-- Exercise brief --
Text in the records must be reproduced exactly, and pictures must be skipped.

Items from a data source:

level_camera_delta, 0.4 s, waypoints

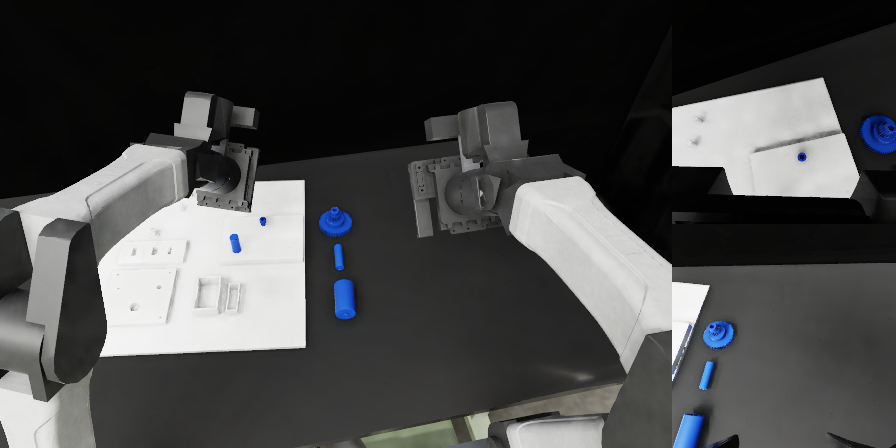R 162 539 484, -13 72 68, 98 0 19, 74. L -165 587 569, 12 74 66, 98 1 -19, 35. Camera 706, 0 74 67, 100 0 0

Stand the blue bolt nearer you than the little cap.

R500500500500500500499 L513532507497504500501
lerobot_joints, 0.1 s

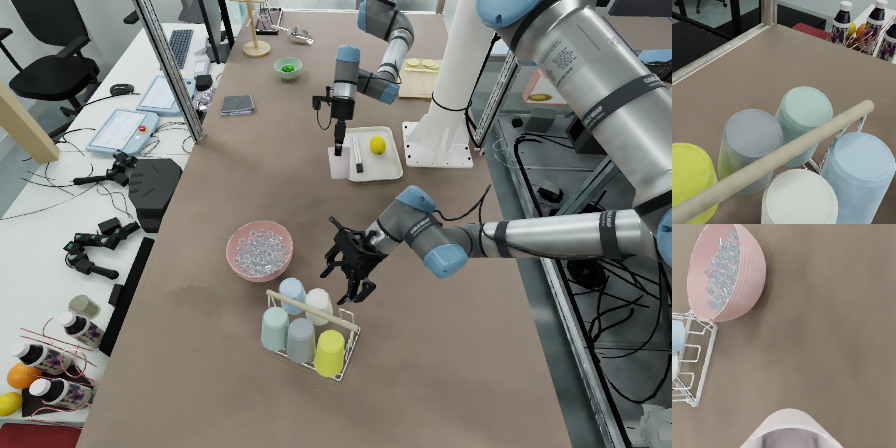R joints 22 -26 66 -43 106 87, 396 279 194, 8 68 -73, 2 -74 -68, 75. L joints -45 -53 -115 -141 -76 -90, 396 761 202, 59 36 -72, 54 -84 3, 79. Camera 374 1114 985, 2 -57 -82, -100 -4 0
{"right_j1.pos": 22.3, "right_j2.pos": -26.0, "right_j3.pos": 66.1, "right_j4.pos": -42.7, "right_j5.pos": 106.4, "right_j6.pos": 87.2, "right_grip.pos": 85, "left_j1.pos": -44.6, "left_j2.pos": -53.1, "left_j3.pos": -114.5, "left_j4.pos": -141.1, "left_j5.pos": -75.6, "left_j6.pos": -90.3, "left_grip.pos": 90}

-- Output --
level_camera_delta, 0.4 s, waypoints

R 162 539 484, -13 72 68, 98 0 19, 74. L -165 587 569, 12 74 66, 98 1 -19, 35. Camera 706, 0 74 67, 100 0 0

Stand the blue bolt nearer you than the little cap.

R500500500500500500499 L513532507497504500501
lerobot_joints, 0.1 s

R joints 22 -26 66 -43 106 87, 396 279 194, 8 68 -73, 2 -74 -68, 75. L joints -45 -53 -115 -141 -76 -90, 396 761 202, 59 36 -72, 54 -84 3, 79. Camera 374 1114 985, 2 -57 -82, -100 -4 0
{"right_j1.pos": 22.3, "right_j2.pos": -26.0, "right_j3.pos": 66.1, "right_j4.pos": -42.7, "right_j5.pos": 106.4, "right_j6.pos": 87.2, "right_grip.pos": 85, "left_j1.pos": -44.6, "left_j2.pos": -53.1, "left_j3.pos": -114.5, "left_j4.pos": -141.1, "left_j5.pos": -75.6, "left_j6.pos": -90.3, "left_grip.pos": 90}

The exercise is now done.